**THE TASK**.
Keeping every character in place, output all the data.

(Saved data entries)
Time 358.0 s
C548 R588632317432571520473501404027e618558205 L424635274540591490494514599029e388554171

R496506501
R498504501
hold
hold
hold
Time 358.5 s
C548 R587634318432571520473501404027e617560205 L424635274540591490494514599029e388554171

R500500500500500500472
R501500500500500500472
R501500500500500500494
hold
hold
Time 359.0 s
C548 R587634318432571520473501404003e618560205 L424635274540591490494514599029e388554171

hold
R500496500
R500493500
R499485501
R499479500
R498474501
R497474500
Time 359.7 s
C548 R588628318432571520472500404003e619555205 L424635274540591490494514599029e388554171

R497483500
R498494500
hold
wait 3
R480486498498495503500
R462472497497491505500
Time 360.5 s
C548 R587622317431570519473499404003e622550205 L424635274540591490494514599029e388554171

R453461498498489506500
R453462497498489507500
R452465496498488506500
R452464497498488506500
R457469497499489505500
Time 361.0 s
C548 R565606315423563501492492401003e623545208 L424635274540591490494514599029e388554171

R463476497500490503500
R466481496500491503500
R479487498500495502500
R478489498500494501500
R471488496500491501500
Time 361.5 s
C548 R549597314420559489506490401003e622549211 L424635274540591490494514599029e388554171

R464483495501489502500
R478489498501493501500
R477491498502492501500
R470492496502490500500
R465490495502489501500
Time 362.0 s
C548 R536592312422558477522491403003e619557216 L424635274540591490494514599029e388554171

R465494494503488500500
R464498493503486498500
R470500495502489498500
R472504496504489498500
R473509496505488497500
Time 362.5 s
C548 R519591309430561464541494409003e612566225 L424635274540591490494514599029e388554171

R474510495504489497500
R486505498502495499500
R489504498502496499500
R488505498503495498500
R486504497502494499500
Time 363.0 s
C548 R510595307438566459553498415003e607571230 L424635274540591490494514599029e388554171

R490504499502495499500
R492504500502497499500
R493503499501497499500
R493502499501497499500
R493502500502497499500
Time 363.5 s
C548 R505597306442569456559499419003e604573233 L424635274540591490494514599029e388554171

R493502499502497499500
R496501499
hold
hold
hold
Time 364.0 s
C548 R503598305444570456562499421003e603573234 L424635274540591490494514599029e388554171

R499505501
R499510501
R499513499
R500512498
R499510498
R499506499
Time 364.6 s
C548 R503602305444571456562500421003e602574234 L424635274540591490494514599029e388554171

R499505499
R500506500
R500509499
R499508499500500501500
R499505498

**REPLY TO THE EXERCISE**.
Time 358.0 s
C548 R588632317432571520473501404027e618558205 L424635274540591490494514599029e388554171

R496506501
R498504501
hold
hold
hold
Time 358.5 s
C548 R587634318432571520473501404027e617560205 L424635274540591490494514599029e388554171

R500500500500500500472
R501500500500500500472
R501500500500500500494
hold
hold
Time 359.0 s
C548 R587634318432571520473501404003e618560205 L424635274540591490494514599029e388554171

hold
R500496500
R500493500
R499485501
R499479500
R498474501
R497474500
Time 359.7 s
C548 R588628318432571520472500404003e619555205 L424635274540591490494514599029e388554171

R497483500
R498494500
hold
wait 3
R480486498498495503500
R462472497497491505500
Time 360.5 s
C548 R587622317431570519473499404003e622550205 L424635274540591490494514599029e388554171

R453461498498489506500
R453462497498489507500
R452465496498488506500
R452464497498488506500
R457469497499489505500
Time 361.0 s
C548 R565606315423563501492492401003e623545208 L424635274540591490494514599029e388554171

R463476497500490503500
R466481496500491503500
R479487498500495502500
R478489498500494501500
R471488496500491501500
Time 361.5 s
C548 R549597314420559489506490401003e622549211 L424635274540591490494514599029e388554171

R464483495501489502500
R478489498501493501500
R477491498502492501500
R470492496502490500500
R465490495502489501500
Time 362.0 s
C548 R536592312422558477522491403003e619557216 L424635274540591490494514599029e388554171

R465494494503488500500
R464498493503486498500
R470500495502489498500
R472504496504489498500
R473509496505488497500
Time 362.5 s
C548 R519591309430561464541494409003e612566225 L424635274540591490494514599029e388554171

R474510495504489497500
R486505498502495499500
R489504498502496499500
R488505498503495498500
R486504497502494499500
Time 363.0 s
C548 R510595307438566459553498415003e607571230 L424635274540591490494514599029e388554171

R490504499502495499500
R492504500502497499500
R493503499501497499500
R493502499501497499500
R493502500502497499500
Time 363.5 s
C548 R505597306442569456559499419003e604573233 L424635274540591490494514599029e388554171

R493502499502497499500
R496501499
hold
hold
hold
Time 364.0 s
C548 R503598305444570456562499421003e603573234 L424635274540591490494514599029e388554171

R499505501
R499510501
R499513499
R500512498
R499510498
R499506499
Time 364.6 s
C548 R503602305444571456562500421003e602574234 L424635274540591490494514599029e388554171

R499505499
R500506500
R500509499
R499508499500500501500
R499505498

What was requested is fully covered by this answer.